The blocks were molded on shore, shipped to the work on scows and set in place by a derrick. Figure 82 shows the construction of the forms for molding the blocks; the bottom tie rods passed through the partitions forming the ends of the molds. The sides were removed in 48 hours and used over again. Figure 83 shows the hooks used for handling the molded blocks. Considerable trouble was had in setting these blocks level and close jointed, owing to the difficulty of leveling up the stone filling under water.

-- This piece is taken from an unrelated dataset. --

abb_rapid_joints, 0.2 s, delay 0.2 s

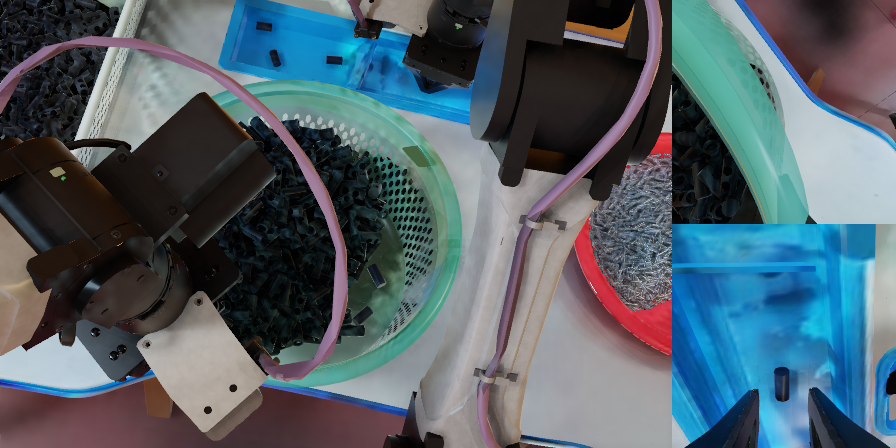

The mass concrete was mixed and placed by the scow plant, shown by Fig. 84. The scow was loaded with sufficient sand and cement for a day's work and towed to and moored alongside the pier. Forms were set for the wall on top of the block footing. These forms were placed in lengths of 60 to 75 ft. of wall and resembled the block forms with partitions omitted. The bottoms of the rear uprights were held by being wedged into the grooves in the blocks, and the bottoms of the front uprights were held by bolts resting on top of the blocks. The tops of the uprights were held together across the wall by tie bolts. The forms being placed, the mode of procedure was as follows:
The crusher fed directly into a measuring box. After some 6 ins. of stone had run into the box the door of the crusher spout was closed. A wheelbarrow load of sand was spread over the stone in the box and over this were emptied and spread two or three bags of cement. Another layer of stone and then of sand and of cement were put in and these operations repeated until the box was full. The box was then hoisted and dumped into the hopper of a gravity mixer of the trough type which ran along a track on the scow and fed directly into the forms. The gang worked consisted of 1 foreman, 1 derrickman and 18 common laborers. This gang placed from 65 to 75 cu. yds. of concrete per day at a labor cost of 50 cts. per cu. yd.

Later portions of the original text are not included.